Final answer:
The skydiver was in free fall for approximately 9 seconds before reaching an instantaneous velocity of 88.2 meters per second, calculated using the formula t = (V - V0)/a with the acceleration due to gravity.
Step-by-step explanation:
To determine how long the skydiver was in free fall before reaching an instantaneous velocity of 88.2 meters per second, we must consider the acceleration due to gravity and the forces involved. During the first 2 seconds, the skydiver accelerates at 9.8 m/s², which gives a speed of 19.6 m/s after 2 seconds.
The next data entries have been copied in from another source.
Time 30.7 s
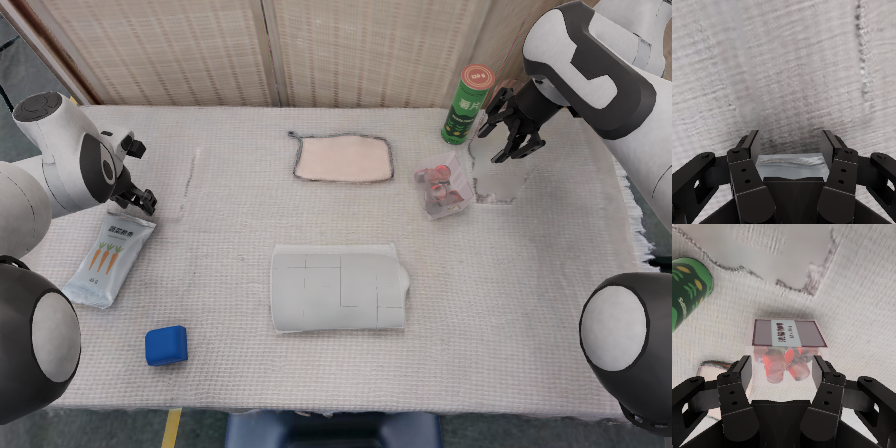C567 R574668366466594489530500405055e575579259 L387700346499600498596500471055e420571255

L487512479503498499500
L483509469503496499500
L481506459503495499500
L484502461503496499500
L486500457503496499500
Assuming that for the remainder of the time until the parachute is deployed, the skydiver is falling with a constant acceleration of 9.8 m/s², we can use the kinematic equation:
V = V0 + at
Where V is the final velocity (88.2 m/s), V0 is the initial velocity (0 m/s, as the skydiver starts from rest), a is the acceleration (9.8 m/s²), and t is the time in seconds. Rearranging the equation to solve for t gives:
t = (V - V0)/a
t = (88.2 m/s) / (9.8 m/s²)
t ≈ 9 seconds
Therefore, the skydiver was in free fall for approximately 9 seconds before reaching the velocity of 88.2 m/s.